Data pipeline plugins

Driven by topic hierarchies, wis2box is a plugin architecture orchestrating all the required components of a WIS2 Node. wis2box also provides a data pipeline plugin architecture which allows for users to define a plugin based on a topic hierarchy to publish incoming data (see Data mappings for more information).

See also

Data mappings

Default pipeline plugins

wis2box provides a number of data pipeline plugins by default, which users can be used “out of the box”. The list below describes each plugin and provides an example data mappings configuration.

wis2box.data.csv2bufr.ObservationDataCSV2BUFR

This plugin converts CSV observation data into BUFR using csv2bufr. A csv2bufr template can be configured to process the data accordingly. In addition, file-pattern can be used to filter on incoming data based on a regular expression. Consult the csv2bufr documentation for more information on configuration and templating.

A typical csv2bufr plugin workflow definition would by defined as follows:

csv:
    - plugin: wis2box.data.csv2bufr.ObservationDataCSV2BUFR
      template: /data/wis2box/synop_bufr.json  # locally created csv2bufr mapping (located in $WIS2BOX_HOST_DATADIR)
      notify: true  # trigger GeoJSON publishing for API and UI
      file-pattern: '^.*\.csv$'

wis2box.data.bufr4.ObservationDataBUFR2GeoJSON

This plugin is typically used for wis2box API publication, and converts BUFR observation data into GeoJSON using bufr2geojson. A file-pattern can be used to filter on incoming data based on a regular expression. Consult the bufr2geojson documentation for more information on configuration and templating.

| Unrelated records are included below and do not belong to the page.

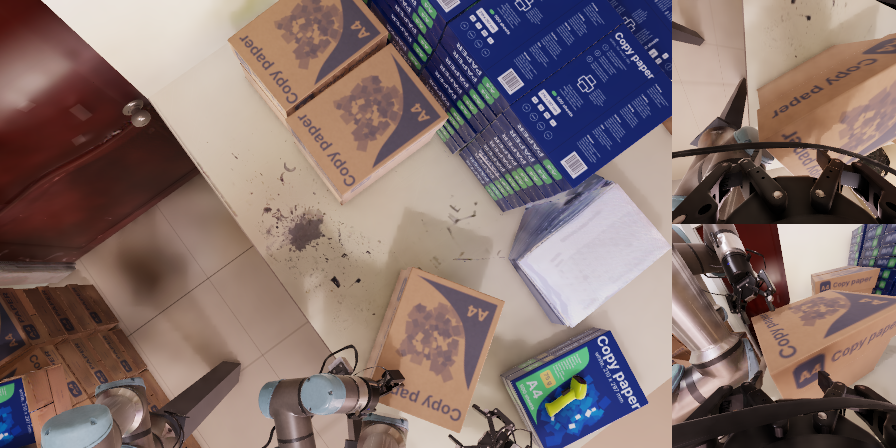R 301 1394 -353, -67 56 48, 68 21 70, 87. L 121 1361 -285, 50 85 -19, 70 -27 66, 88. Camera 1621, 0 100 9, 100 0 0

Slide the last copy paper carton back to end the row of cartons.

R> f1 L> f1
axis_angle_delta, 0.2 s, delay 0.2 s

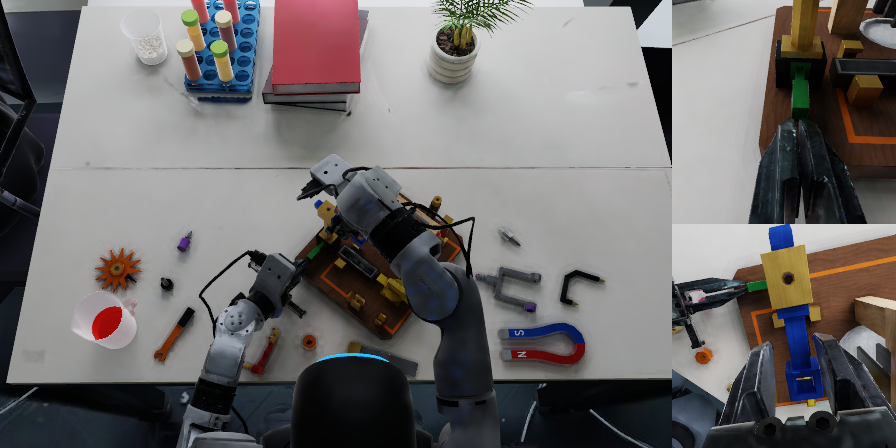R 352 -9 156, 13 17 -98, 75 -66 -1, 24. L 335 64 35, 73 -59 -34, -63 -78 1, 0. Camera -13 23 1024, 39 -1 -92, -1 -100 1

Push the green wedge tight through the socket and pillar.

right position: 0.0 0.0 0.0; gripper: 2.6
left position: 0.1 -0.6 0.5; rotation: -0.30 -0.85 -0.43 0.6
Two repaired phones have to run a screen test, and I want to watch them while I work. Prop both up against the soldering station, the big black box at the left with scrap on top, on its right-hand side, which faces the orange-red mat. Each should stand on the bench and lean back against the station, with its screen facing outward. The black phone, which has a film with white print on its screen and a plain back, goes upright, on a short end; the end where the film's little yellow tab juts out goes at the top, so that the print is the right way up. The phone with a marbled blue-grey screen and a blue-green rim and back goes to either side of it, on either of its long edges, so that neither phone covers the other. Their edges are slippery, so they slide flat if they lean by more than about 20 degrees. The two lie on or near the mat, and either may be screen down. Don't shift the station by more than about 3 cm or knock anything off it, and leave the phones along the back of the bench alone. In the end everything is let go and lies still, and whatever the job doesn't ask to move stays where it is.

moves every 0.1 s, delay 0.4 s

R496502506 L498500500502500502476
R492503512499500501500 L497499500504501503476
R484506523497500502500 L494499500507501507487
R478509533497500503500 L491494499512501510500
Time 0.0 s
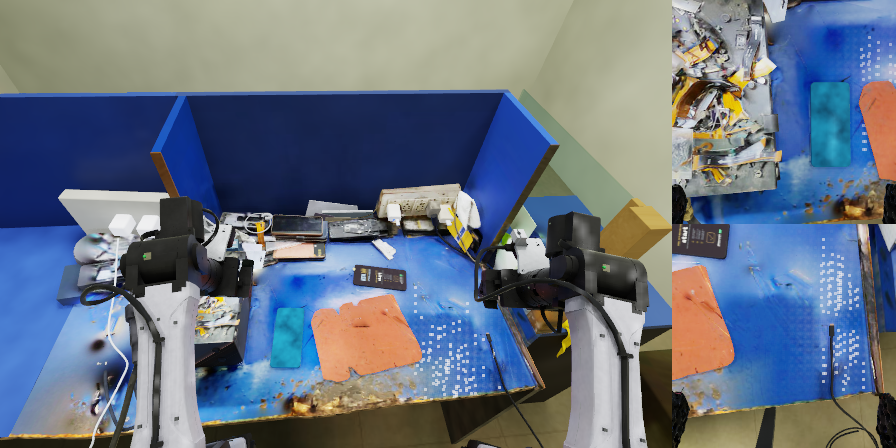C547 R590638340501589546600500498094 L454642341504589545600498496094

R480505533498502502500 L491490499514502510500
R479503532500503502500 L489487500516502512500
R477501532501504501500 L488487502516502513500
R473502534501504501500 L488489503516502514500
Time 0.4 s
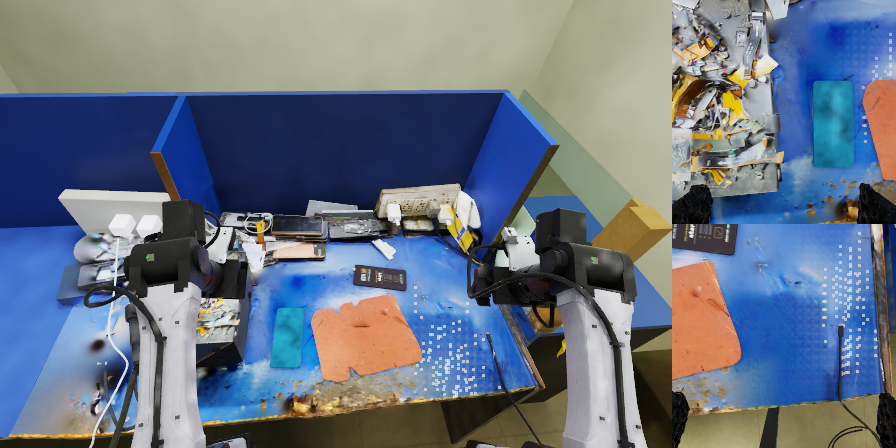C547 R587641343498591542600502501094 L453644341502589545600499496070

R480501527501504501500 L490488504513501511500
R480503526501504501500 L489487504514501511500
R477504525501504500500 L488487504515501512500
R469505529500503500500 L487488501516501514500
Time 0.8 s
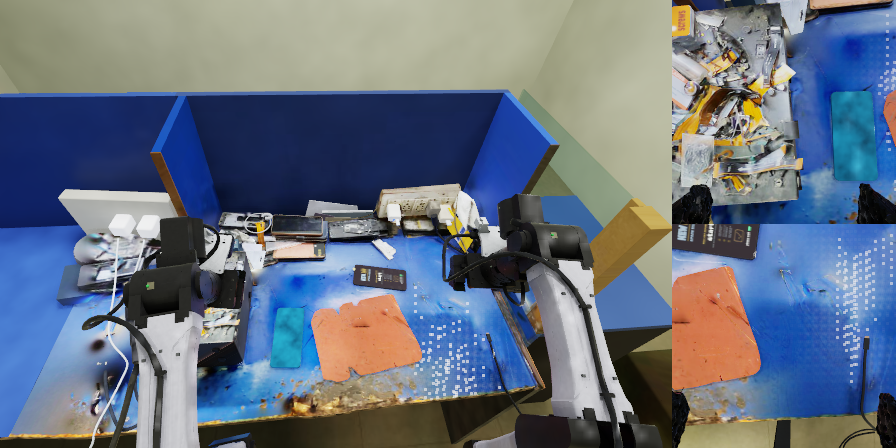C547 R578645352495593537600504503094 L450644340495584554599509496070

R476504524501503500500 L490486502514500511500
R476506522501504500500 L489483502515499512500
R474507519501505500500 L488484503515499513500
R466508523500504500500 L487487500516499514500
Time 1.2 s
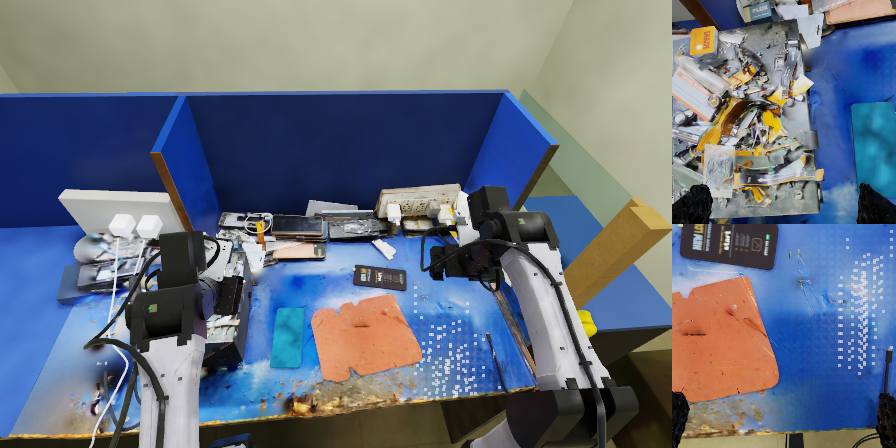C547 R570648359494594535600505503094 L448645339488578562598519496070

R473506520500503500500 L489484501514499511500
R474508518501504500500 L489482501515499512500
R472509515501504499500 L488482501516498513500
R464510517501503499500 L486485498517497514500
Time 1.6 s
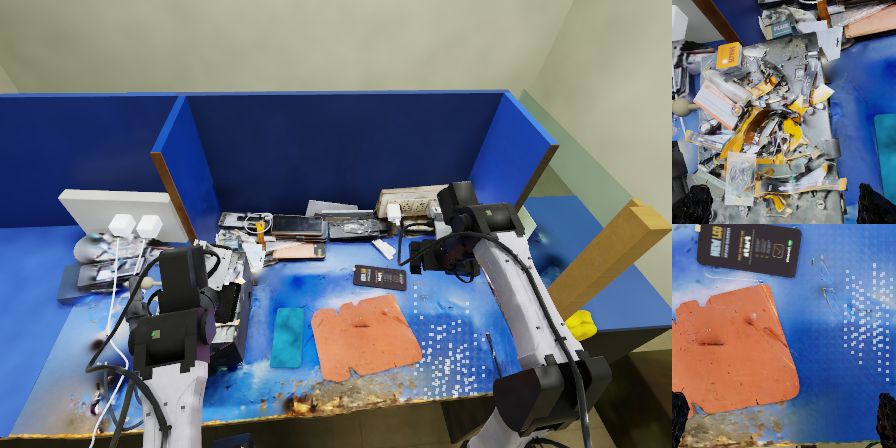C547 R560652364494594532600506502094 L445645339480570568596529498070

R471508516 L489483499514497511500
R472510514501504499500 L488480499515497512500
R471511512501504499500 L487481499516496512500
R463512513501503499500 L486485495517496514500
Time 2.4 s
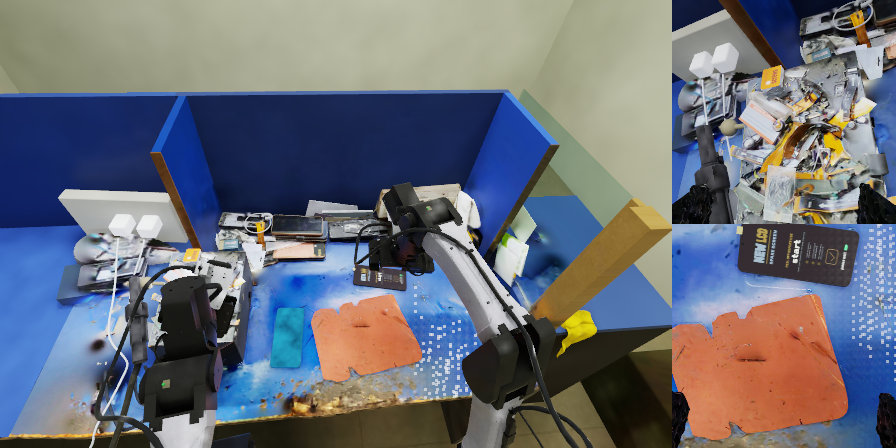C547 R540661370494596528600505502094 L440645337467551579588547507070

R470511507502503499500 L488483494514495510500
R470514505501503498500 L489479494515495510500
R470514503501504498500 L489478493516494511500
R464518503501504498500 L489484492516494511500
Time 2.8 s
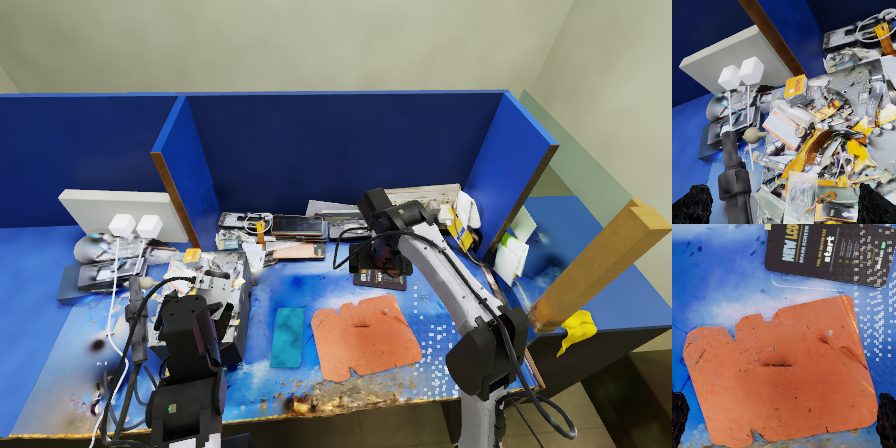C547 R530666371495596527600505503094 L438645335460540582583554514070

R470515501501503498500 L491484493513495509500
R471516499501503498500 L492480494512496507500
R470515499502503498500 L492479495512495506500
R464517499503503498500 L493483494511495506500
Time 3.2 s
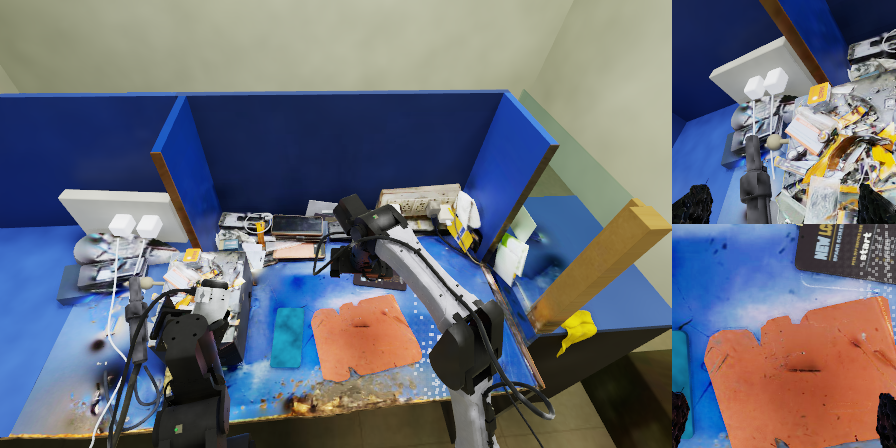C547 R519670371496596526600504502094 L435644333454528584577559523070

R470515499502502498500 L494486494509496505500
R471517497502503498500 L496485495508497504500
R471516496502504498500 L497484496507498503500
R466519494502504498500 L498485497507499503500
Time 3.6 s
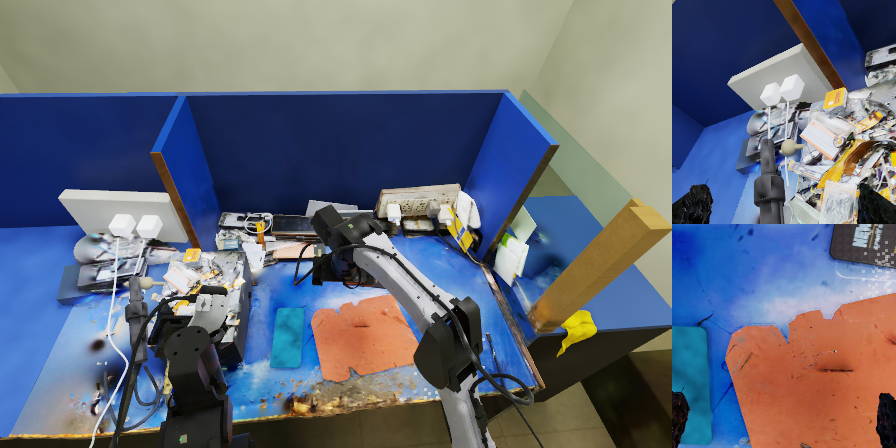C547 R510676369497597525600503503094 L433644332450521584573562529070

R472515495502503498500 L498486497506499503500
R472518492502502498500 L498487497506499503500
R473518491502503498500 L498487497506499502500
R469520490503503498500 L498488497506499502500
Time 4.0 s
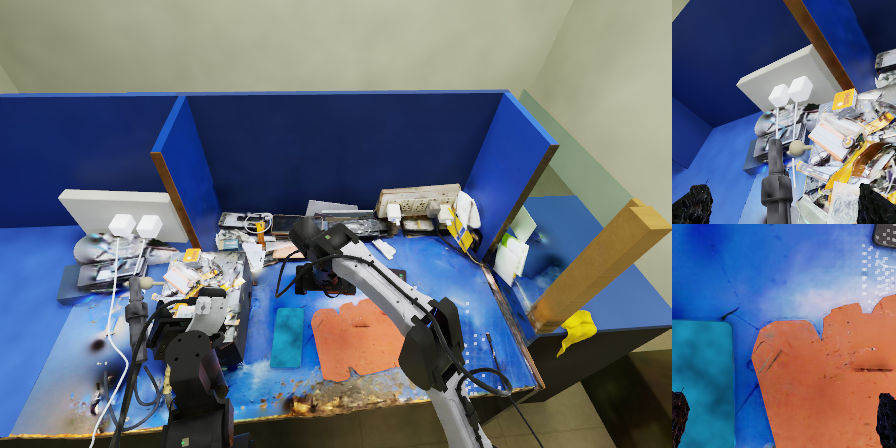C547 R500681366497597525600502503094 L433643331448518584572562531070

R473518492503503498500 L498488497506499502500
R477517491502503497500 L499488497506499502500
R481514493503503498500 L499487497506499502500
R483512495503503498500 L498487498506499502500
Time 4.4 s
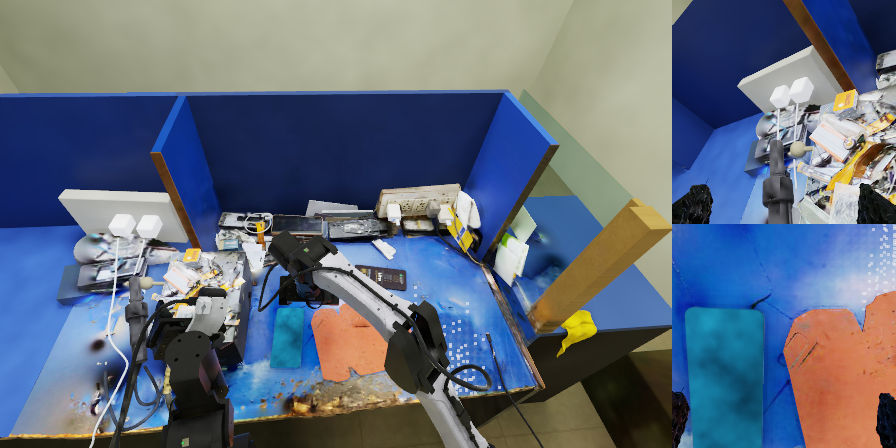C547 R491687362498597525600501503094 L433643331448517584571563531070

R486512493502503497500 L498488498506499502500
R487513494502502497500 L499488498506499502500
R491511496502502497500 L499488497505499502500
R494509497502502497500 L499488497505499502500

A typical bufr2geojson plugin workflow definition would be defined as follows:

bufr4:
    - plugin: wis2box.data.bufr2geojson.ObservationDataBUFR2GeoJSON
      file-pattern: '^.*\.bufr4$'

wis2box.data.geojson.ObservationDataGeoJSON

This plugin is for the purposes of publishing GeoJSON data to the API.

wis2box.data.synop2bufr.SYNOP2BUFR

This plugin converts SYNOP ASCII data into BUFR using synop2bufr. A file-pattern can be used to filter on incoming data based on a regular expression.

Note that the regular expression must contain two groups (for 4-digit year and 2-digit month), which are used as part of synop2bufr processing. Consult the synop2bufr documentation for more information.

A typical synop2bufr plugin workflow definition would be defined as follows:

txt:
    - plugin: wis2box.data.synop2bufr.ObservationDataSYNOP2BUFR
      notify: true  # trigger GeoJSON publishing for API and UI
      file-pattern: '^station_123_(\d{4})(\d{2}).*.txt$'  # example: station_123_202305_112342.txt (where 2023 is the year and 05 is the month)

wis2box.data.bufr4.ObservationDataBUFR

This plugin takes an incoming BUFR4 data file and separates it into individual BUFR bulletins if there is more than one in a file. Those bulletins are then further divided into individual subsets for publication on WIS2. As part of the process, files are quality checked for valid WIGOS Station Identifiers and location information. Where these are missing, the information is either infilled using the wis2box station list or the subset discarded if no match is found. Missing temporal information results in the data being discarded.

For processing efficiency, and to allow for concurrent processing, it is recommended that the input data to this plugin is already separated into one BUFR message per file and one subset per message.

A typical BUFR4 plugin workflow definition would be defined as follows:

bin:
    - plugin: wis2box.data.bufr4.ObservationDataBUFR
      notify: true  # trigger GeoJSON publishing for API and UI
      file-pattern: '^.*\.bin$'

wis2box.data.universal.UniversalData

This plugin can be used to publish any data, without any transformation.

The plugin takes any incoming data, copies it to the /data endpoint configured in wis2box, providing minimal information in the WIS2 Notification:

  • properties.datatime in the WIS2 notification is parsed as match.group(1) of the regular expression defined in the plugin configuration. If the group cannot be parsed by dateutil.parser, an error will be raised and the data will not be published

  • geometry in the WIS2 Notification will be null

For example, to publish GRIB2 data matching the file-pattern ^.*_(\d{8})\d{2}.*\.grib2$ the following configuration could be used:

grib2:
    - plugin: wis2box.data.universal.UniversalData
      notify: true
      buckets:
        - ${WIS2BOX_STORAGE_INCOMING}
      file-pattern: '^.*_(\d{8})\d{2}.*\.grib2$' # example: Z_NAFP_C_BABJ_20231207000000_P_CMA-GEPS-GLB-036.grib2 (where 20231207000000 will be used as the datetime)

See Data mappings for a full example data mapping configuration.